Another example is the "Recommended Diary" box for Daily Kos. That's been almost utterly taken over by large campaigns and interest groups with the power to "get out the vote". You can tell they aren't legit because a bunch of Recommends appear all at once, and they are from user IDs that don't show up anywhere else.
I'm sure any social media site that becomes sufficiently popular to claim to be attracting millions of eyeballs will be subject to this same manipulation - whether for glory or profit.
My confidence in social media would improve a great deal if there were an active effort to identify and discourage gang warfare. For instance, algorithms can identify when people seem to be voting in blocs, and provide some sort of disincentive (perhaps a "reputation point hit") for doing so?
Oey just to be fair though, not all digg users like that, it was just a bunch of them, everyone else is like; hey don't do that!

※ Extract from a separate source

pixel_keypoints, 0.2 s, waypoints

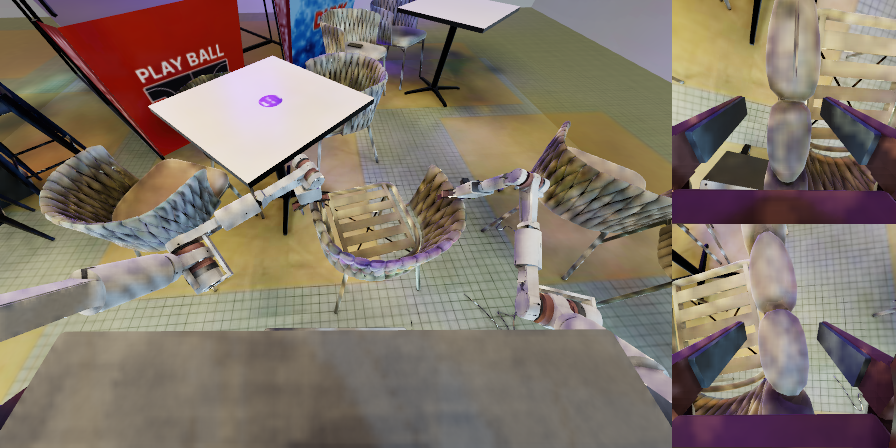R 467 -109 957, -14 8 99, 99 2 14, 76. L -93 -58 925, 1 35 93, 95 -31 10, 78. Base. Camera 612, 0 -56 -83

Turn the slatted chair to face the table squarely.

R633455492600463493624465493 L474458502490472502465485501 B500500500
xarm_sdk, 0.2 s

Good for those Digg fans sticking up for digg: China (gov't) has no respect for international laws, patents, etc. they allow their citizens to clone everything and pay no royalties. Haha, trashing the site was the only recourse, no?
I'm all for protecting IP and this is not an editorial defending China. Two wrongs don't make a right. In all forms racism is wrong, and unacceptable. Punishments should be swift and hard.
www.diggtr.com is the place to share your favorites and to communicate with others that share your interests.You are the editor and if your story is popular it will be published on the front page.











Webber says:
3 years ago
Thanks. It's referenced in bullet point #4 above in the chain of events.